Let’s quantify the performance difference:

import time

def benchmark_join(join_df, name, iterations=3):
    times = []
    for _ in range(iterations):
        start = time.time()
        join_df.count()  # Force evaluation
        times.append(time.time() - start)
    avg_time = sum(times) / len(times)
    print(f"{name}: {avg_time:.2f}s average over {iterations} runs")
    return avg_time

# Create test data
large_df = spark.range(50000000).withColumn("key", (F.col("id") % 1000).cast("int"))
small_df = spark.range(1000).withColumnRenamed("id", "key").withColumn("value", F.rand())

# Cache the small DataFrame for fair comparison
small_df.cache().count()

# Benchmark both approaches
standard_time = benchmark_join(
    large_df.join(small_df, "key"),
    "Sort-Merge Join"
)

broadcast_time = benchmark_join(
    large_df.join(F.broadcast(small_df), "key"),
    "Broadcast Join"
)

print(f"Speedup: {standard_time / broadcast_time:.1f}x")

On a typical cluster, you’ll see 5-20x speedup depending on network bandwidth and cluster size.

Best practices to maximize broadcast join performance:

  1. Cache broadcast tables: If you’re joining the same small table multiple times, cache it first. The broadcast will reuse the cached data.
lookup_df.cache().count()  # Materialize cache
result1 = table1.join(F.broadcast(lookup_df), "key")
result2 = table2.join(F.broadcast(lookup_df), "key")
  1. Filter before broadcasting: Reduce the broadcast table size by filtering unnecessary rows and columns first.
# Bad: Broadcasting entire table
result = orders.join(F.broadcast(products), "product_id")

# Good: Broadcasting only needed columns
products_slim = products.select("product_id", "name", "price")
result = orders.join(F.broadcast(products_slim), "product_id")
  1. Monitor executor memory: Watch for OOM errors in the Spark UI. If executors are dying during broadcast, reduce the broadcast threshold or increase executor memory.

  2. Set explicit timeouts: Large broadcasts can timeout. Adjust if needed:

spark.conf.set("spark.sql.broadcastTimeout", 600)  # 10 minutes

Conclusion

Broadcast joins are one of the highest-impact optimizations in your PySpark toolkit. The pattern is straightforward: identify small tables in your joins, verify they fit in executor memory, and apply the broadcast hint.

Start by auditing your existing jobs with .explain().

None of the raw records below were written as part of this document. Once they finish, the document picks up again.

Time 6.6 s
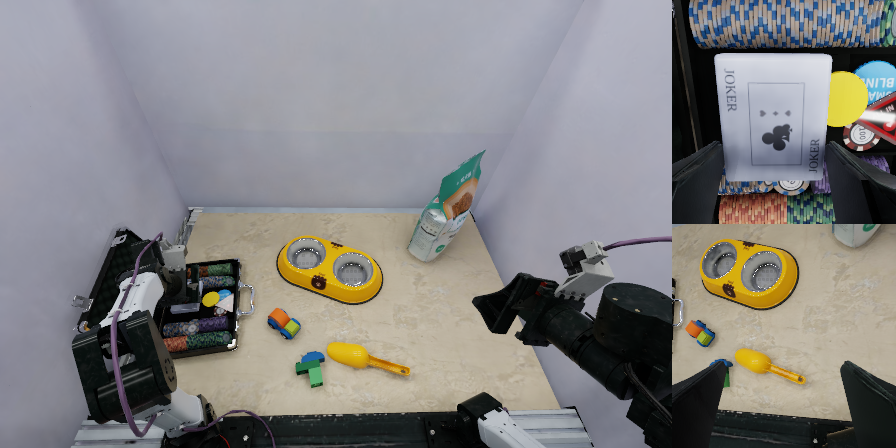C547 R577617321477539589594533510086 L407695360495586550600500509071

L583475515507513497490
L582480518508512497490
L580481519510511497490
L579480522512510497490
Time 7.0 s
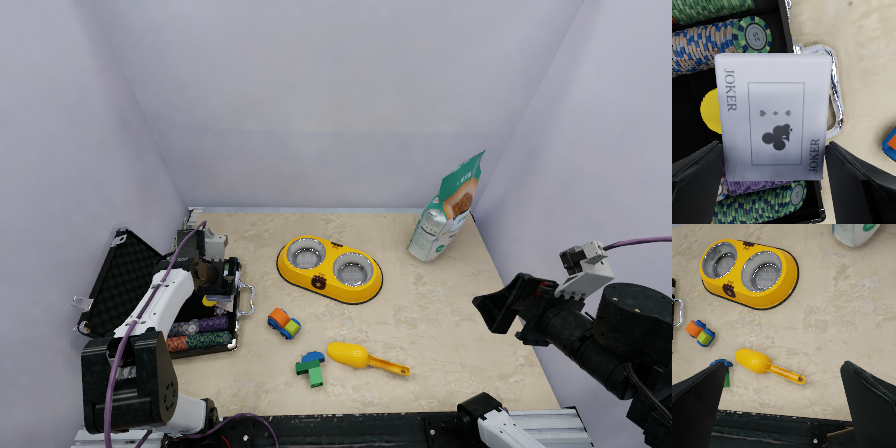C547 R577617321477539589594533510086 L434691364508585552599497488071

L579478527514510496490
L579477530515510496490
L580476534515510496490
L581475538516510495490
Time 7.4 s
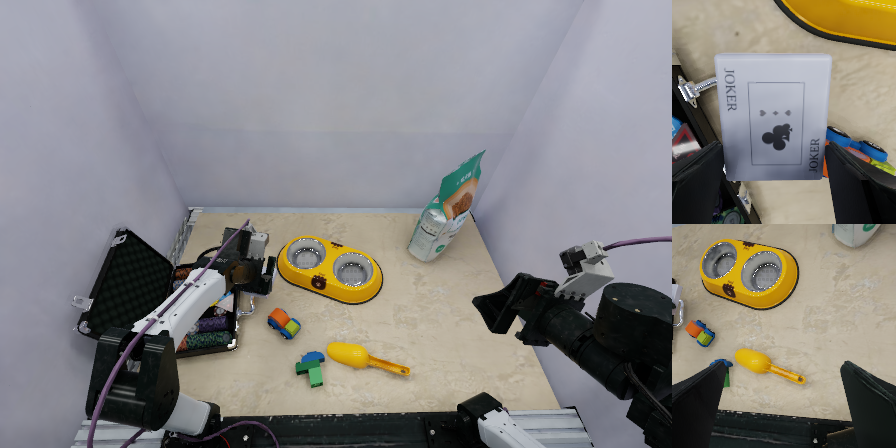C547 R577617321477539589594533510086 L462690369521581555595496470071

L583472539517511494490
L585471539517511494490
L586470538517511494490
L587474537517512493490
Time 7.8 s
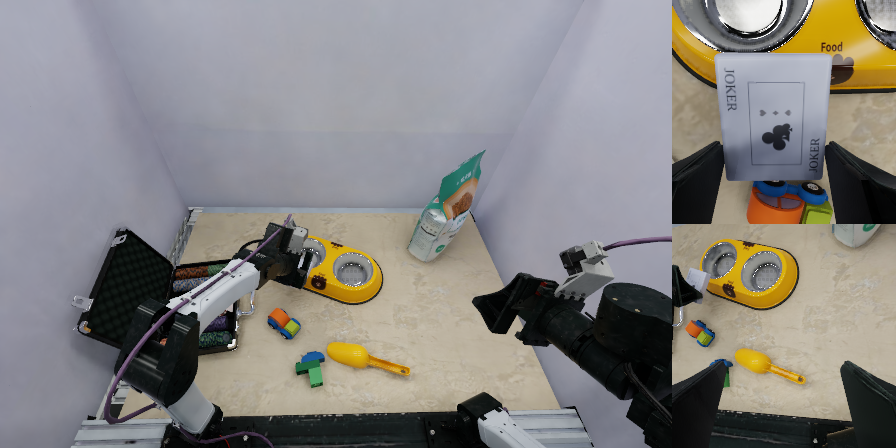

Look for SortMergeJoin operations where one side is a dimension or lookup table. Add explicit F.broadcast() hints and measure the improvement. For most star-schema workloads, you’ll find several joins that benefit immediately.

The explicit hint approach keeps your optimization intentions visible in code, making it easier for future maintainers to understand why certain joins perform well—and to adjust when data volumes change.